Chapter 1
I remembered last night
Unbidden, an image
Flashing
Unwelcome, but needed.
The image must flash in your mind as it does in mine
From where you knelt on the cold linoleum
Voice cold, hands cold,
Dying flesh.
It didn’t hurt.
Didn’t hurt until they took their searing,
Burned the shape in like still lips
Brand me.
It didn’t hurt— I remember
The peer of my flesh, bloodless,
Like rows of little white teeth.
I thought nothing.
Then, the scarlet
Like ruby, like pomegranate, the handle, the text
— no.
Just red.
Red everywhere.
How many months has it been,
And why did I tell you?
It screams from the streetlights, the cafés, my ribcage,
And calling back to
What?
A mistake, a slip
of silver.
There is terror in my skin.
Cold skin you touch, limp fish’s skin.
You are distant. I am awash
In the whips of the silver sand, hidden
In a quiet nook
I’ve familiarized with me.
The terror of hiding, the terror of emerging,
The terror
Of the palm of your hand
And the taste of coffee
And my silver skin.
She bought me coffee
With a splash of milk and candor
And a gentle push towards the book.
Iron hands
Wrapped my shoulders, pushed
My head down, eyes weak. (It didn’t hurt.)
Now, I blink
Wondering what has become
Of the amusement we once shared
In our hollows.
Your voice was cold, and
Harsh, biting
Palm slapped steering wheel
Desperate, desperate:
WHY DID YOU DO IT?
— I taste coffee.
There are things I cannot address, and I apologize;
But I know the value of short sleeves and the price they demand.
Last night, I remembered
Sudden, soft:
This is not the Whiskey Rebellion.
I’m no Revolutionary.
This is just whiskey, and the places where
It burns in my nails are searing.
I’d scrub it out
And scoop my stomach
If I thought it meant
I’d be rid of the cold.
But my mouth and hands are all stained silver, and I am left
With sand rushing past me
And the coldness of your voice
Remaining.
How may I break it to you kindly that I only see myself in the reflection of a blade?

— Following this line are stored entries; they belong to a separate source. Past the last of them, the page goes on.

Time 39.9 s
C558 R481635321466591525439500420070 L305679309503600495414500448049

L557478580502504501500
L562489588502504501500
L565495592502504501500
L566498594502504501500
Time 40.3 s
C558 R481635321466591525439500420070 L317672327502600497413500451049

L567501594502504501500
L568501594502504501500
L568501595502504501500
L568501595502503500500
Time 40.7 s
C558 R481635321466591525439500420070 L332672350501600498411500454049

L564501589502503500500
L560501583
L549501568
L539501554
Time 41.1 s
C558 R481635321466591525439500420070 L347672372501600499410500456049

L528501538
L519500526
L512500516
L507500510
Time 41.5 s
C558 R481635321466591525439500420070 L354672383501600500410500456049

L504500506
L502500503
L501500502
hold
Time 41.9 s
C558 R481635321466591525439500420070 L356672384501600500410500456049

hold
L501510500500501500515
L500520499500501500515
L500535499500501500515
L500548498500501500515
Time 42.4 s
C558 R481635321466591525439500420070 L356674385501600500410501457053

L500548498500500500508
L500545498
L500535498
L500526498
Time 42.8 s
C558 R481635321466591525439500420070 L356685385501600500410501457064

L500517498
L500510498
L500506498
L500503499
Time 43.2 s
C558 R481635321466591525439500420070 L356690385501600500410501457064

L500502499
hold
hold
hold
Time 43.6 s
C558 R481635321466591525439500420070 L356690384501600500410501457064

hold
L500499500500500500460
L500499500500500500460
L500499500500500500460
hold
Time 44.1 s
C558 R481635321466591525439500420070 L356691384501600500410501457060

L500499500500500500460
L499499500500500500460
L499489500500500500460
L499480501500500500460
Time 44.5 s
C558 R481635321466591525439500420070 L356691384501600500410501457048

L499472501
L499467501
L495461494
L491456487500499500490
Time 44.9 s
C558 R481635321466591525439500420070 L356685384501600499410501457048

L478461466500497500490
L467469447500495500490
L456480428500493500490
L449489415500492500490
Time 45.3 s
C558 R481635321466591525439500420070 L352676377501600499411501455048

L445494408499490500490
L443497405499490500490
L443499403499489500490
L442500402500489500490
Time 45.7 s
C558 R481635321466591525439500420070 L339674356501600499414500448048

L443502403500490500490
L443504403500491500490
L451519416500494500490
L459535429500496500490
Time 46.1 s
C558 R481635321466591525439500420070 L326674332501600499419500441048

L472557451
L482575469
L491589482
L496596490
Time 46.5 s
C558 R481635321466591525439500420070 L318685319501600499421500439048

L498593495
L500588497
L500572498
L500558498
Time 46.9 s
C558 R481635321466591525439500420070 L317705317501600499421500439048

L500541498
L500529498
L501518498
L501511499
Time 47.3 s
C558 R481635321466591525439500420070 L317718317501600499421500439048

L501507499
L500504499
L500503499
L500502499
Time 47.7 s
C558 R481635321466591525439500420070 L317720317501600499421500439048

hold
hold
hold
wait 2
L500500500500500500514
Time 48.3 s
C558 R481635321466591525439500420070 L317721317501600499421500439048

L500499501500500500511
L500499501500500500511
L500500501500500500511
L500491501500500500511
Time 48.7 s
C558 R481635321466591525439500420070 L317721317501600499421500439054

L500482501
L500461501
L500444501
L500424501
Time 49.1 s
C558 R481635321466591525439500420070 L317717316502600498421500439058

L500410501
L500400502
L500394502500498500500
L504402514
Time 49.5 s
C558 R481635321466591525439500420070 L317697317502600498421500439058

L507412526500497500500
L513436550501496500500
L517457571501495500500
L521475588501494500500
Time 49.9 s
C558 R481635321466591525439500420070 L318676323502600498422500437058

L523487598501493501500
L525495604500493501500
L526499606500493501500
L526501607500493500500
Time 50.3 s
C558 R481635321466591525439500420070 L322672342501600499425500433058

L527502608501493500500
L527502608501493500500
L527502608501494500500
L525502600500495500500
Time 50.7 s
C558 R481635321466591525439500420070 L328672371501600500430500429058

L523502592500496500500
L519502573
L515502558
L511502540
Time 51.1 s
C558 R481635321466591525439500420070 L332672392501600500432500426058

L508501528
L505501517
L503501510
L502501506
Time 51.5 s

My reflection on your teeth smiles,
Opens its maw. I gaze in at it, wondering
At the marionette strings still hooked in my ribcage.
’Cause healing feels just like bleeding out, and
Why I can’t forget confounds me.
You do not.
The confusion around you swirls in
And rests at a point on your head.
Golden eyes, golden hair.
One day, your thighs will stop sprouting fingers,
And I will taste coffee without tasting blood.